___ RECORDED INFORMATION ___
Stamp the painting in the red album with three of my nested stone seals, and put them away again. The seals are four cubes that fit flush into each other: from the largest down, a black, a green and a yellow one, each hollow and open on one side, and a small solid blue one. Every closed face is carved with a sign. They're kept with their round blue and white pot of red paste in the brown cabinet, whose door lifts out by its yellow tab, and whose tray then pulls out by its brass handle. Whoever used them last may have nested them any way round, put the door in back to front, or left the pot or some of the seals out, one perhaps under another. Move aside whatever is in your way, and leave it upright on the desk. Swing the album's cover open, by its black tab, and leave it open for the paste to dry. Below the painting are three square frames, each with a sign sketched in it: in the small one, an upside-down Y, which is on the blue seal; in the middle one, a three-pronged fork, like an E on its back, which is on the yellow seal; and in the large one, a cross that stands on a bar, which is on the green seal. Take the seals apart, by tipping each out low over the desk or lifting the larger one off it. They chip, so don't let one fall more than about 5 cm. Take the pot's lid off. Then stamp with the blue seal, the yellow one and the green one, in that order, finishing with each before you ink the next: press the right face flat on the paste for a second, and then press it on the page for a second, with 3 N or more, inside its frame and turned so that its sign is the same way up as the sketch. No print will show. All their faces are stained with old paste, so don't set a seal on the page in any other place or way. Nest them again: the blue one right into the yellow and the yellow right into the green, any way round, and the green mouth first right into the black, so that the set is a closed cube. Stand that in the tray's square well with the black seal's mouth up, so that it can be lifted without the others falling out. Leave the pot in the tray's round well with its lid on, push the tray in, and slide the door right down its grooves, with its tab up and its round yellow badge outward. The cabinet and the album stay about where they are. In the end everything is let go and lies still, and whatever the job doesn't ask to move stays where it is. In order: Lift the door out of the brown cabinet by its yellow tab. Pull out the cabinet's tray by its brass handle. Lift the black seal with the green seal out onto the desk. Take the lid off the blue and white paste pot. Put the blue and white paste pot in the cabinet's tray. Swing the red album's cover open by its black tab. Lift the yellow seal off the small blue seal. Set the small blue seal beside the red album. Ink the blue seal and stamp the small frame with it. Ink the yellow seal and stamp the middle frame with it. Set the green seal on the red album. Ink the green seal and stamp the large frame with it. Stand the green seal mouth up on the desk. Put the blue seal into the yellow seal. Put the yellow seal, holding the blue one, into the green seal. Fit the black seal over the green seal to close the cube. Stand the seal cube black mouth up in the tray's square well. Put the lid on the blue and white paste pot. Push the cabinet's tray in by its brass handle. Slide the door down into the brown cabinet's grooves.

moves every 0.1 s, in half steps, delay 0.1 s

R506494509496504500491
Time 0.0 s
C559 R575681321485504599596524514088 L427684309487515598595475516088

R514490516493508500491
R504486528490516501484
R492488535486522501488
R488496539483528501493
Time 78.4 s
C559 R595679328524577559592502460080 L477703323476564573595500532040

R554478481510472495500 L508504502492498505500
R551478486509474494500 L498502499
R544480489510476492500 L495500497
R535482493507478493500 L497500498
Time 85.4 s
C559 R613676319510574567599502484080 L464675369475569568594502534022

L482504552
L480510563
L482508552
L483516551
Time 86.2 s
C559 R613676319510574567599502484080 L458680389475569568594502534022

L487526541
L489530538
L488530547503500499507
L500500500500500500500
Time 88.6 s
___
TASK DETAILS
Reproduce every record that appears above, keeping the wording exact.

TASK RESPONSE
Stamp the painting in the red album with three of my nested stone seals, and put them away again. The seals are four cubes that fit flush into each other: from the largest down, a black, a green and a yellow one, each hollow and open on one side, and a small solid blue one. Every closed face is carved with a sign. They're kept with their round blue and white pot of red paste in the brown cabinet, whose door lifts out by its yellow tab, and whose tray then pulls out by its brass handle. Whoever used them last may have nested them any way round, put the door in back to front, or left the pot or some of the seals out, one perhaps under another. Move aside whatever is in your way, and leave it upright on the desk. Swing the album's cover open, by its black tab, and leave it open for the paste to dry. Below the painting are three square frames, each with a sign sketched in it: in the small one, an upside-down Y, which is on the blue seal; in the middle one, a three-pronged fork, like an E on its back, which is on the yellow seal; and in the large one, a cross that stands on a bar, which is on the green seal. Take the seals apart, by tipping each out low over the desk or lifting the larger one off it. They chip, so don't let one fall more than about 5 cm. Take the pot's lid off. Then stamp with the blue seal, the yellow one and the green one, in that order, finishing with each before you ink the next: press the right face flat on the paste for a second, and then press it on the page for a second, with 3 N or more, inside its frame and turned so that its sign is the same way up as the sketch. No print will show. All their faces are stained with old paste, so don't set a seal on the page in any other place or way. Nest them again: the blue one right into the yellow and the yellow right into the green, any way round, and the green mouth first right into the black, so that the set is a closed cube. Stand that in the tray's square well with the black seal's mouth up, so that it can be lifted without the others falling out. Leave the pot in the tray's round well with its lid on, push the tray in, and slide the door right down its grooves, with its tab up and its round yellow badge outward. The cabinet and the album stay about where they are. In the end everything is let go and lies still, and whatever the job doesn't ask to move stays where it is. In order: Lift the door out of the brown cabinet by its yellow tab. Pull out the cabinet's tray by its brass handle. Lift the black seal with the green seal out onto the desk. Take the lid off the blue and white paste pot. Put the blue and white paste pot in the cabinet's tray. Swing the red album's cover open by its black tab. Lift the yellow seal off the small blue seal. Set the small blue seal beside the red album. Ink the blue seal and stamp the small frame with it. Ink the yellow seal and stamp the middle frame with it. Set the green seal on the red album. Ink the green seal and stamp the large frame with it. Stand the green seal mouth up on the desk. Put the blue seal into the yellow seal. Put the yellow seal, holding the blue one, into the green seal. Fit the black seal over the green seal to close the cube. Stand the seal cube black mouth up in the tray's square well. Put the lid on the blue and white paste pot. Push the cabinet's tray in by its brass handle. Slide the door down into the brown cabinet's grooves.

moves every 0.1 s, in half steps, delay 0.1 s

R506494509496504500491
Time 0.0 s
C559 R575681321485504599596524514088 L427684309487515598595475516088

R514490516493508500491
R504486528490516501484
R492488535486522501488
R488496539483528501493
Time 78.4 s
C559 R595679328524577559592502460080 L477703323476564573595500532040

R554478481510472495500 L508504502492498505500
R551478486509474494500 L498502499
R544480489510476492500 L495500497
R535482493507478493500 L497500498
Time 85.4 s
C559 R613676319510574567599502484080 L464675369475569568594502534022

L482504552
L480510563
L482508552
L483516551
Time 86.2 s
C559 R613676319510574567599502484080 L458680389475569568594502534022

L487526541
L489530538
L488530547503500499507
L500500500500500500500
Time 88.6 s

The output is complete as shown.